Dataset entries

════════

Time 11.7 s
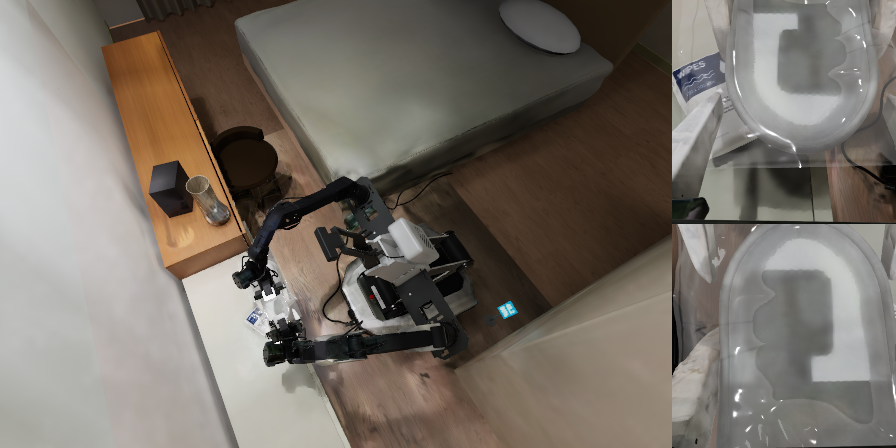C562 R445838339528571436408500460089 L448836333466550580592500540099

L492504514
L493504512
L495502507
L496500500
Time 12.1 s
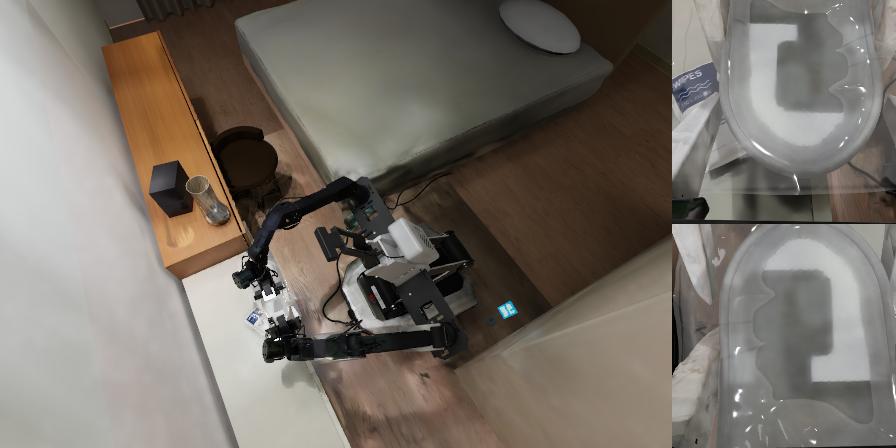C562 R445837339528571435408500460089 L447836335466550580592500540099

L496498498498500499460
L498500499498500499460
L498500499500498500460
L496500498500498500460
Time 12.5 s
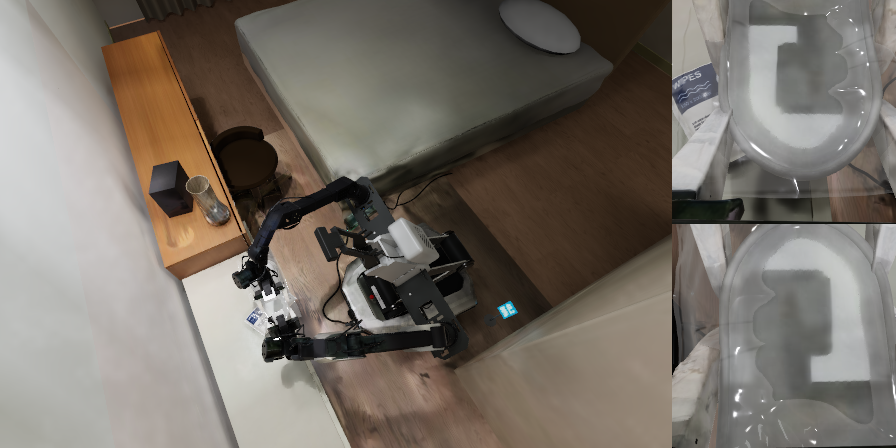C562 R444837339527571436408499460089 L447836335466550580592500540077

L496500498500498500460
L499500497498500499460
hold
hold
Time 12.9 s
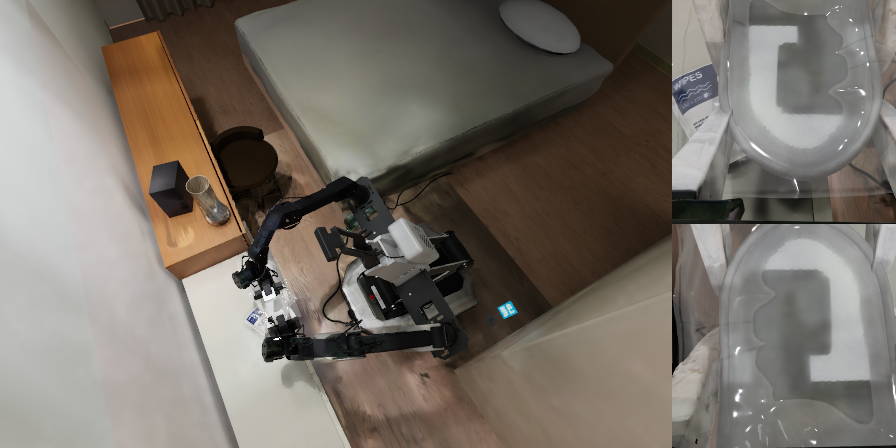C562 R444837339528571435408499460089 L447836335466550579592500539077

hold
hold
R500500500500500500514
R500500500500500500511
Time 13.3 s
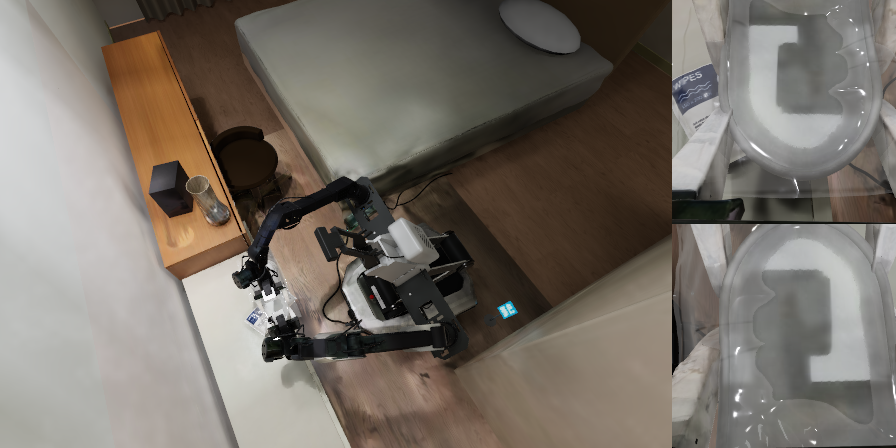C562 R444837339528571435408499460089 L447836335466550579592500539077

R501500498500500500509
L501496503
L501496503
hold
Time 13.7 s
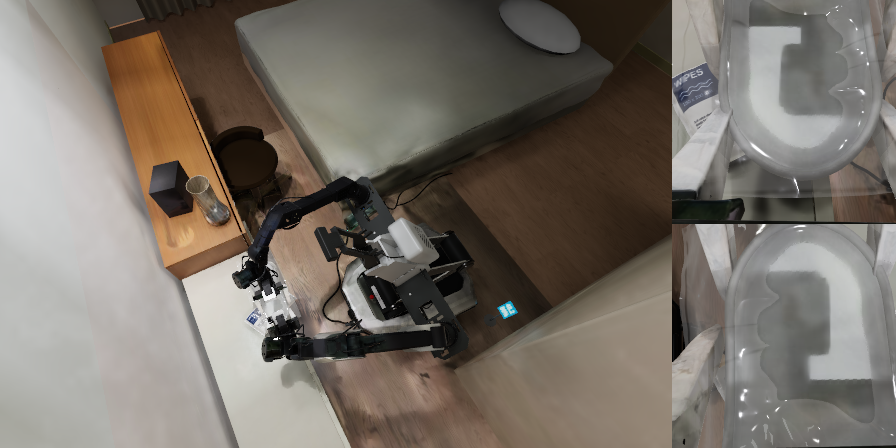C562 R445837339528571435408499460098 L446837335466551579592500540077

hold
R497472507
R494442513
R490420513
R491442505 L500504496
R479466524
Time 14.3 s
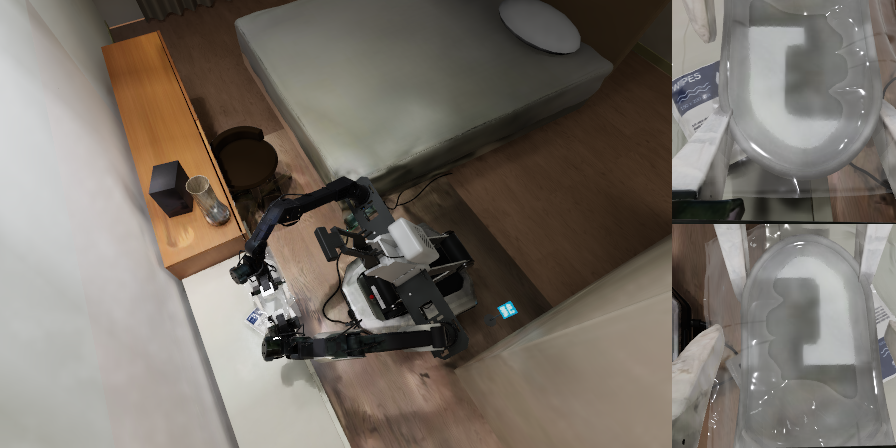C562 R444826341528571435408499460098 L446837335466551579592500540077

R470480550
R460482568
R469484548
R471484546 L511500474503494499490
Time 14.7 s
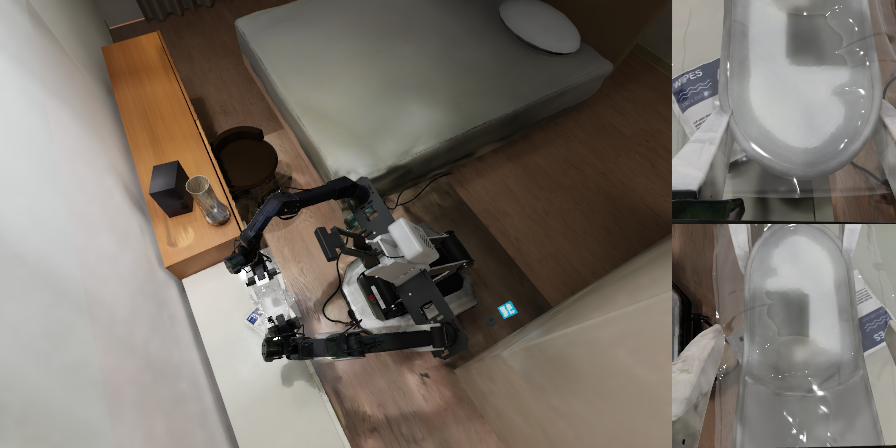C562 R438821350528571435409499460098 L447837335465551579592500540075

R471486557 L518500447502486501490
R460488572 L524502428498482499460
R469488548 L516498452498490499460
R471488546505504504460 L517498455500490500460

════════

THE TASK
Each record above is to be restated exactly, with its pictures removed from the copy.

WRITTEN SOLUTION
Time 11.7 s
C562 R445838339528571436408500460089 L448836333466550580592500540099

L492504514
L493504512
L495502507
L496500500
Time 12.1 s
C562 R445837339528571435408500460089 L447836335466550580592500540099

L496498498498500499460
L498500499498500499460
L498500499500498500460
L496500498500498500460
Time 12.5 s
C562 R444837339527571436408499460089 L447836335466550580592500540077

L496500498500498500460
L499500497498500499460
hold
hold
Time 12.9 s
C562 R444837339528571435408499460089 L447836335466550579592500539077

hold
hold
R500500500500500500514
R500500500500500500511
Time 13.3 s
C562 R444837339528571435408499460089 L447836335466550579592500539077

R501500498500500500509
L501496503
L501496503
hold
Time 13.7 s
C562 R445837339528571435408499460098 L446837335466551579592500540077

hold
R497472507
R494442513
R490420513
R491442505 L500504496
R479466524
Time 14.3 s
C562 R444826341528571435408499460098 L446837335466551579592500540077

R470480550
R460482568
R469484548
R471484546 L511500474503494499490
Time 14.7 s
C562 R438821350528571435409499460098 L447837335465551579592500540075

R471486557 L518500447502486501490
R460488572 L524502428498482499460
R469488548 L516498452498490499460
R471488546505504504460 L517498455500490500460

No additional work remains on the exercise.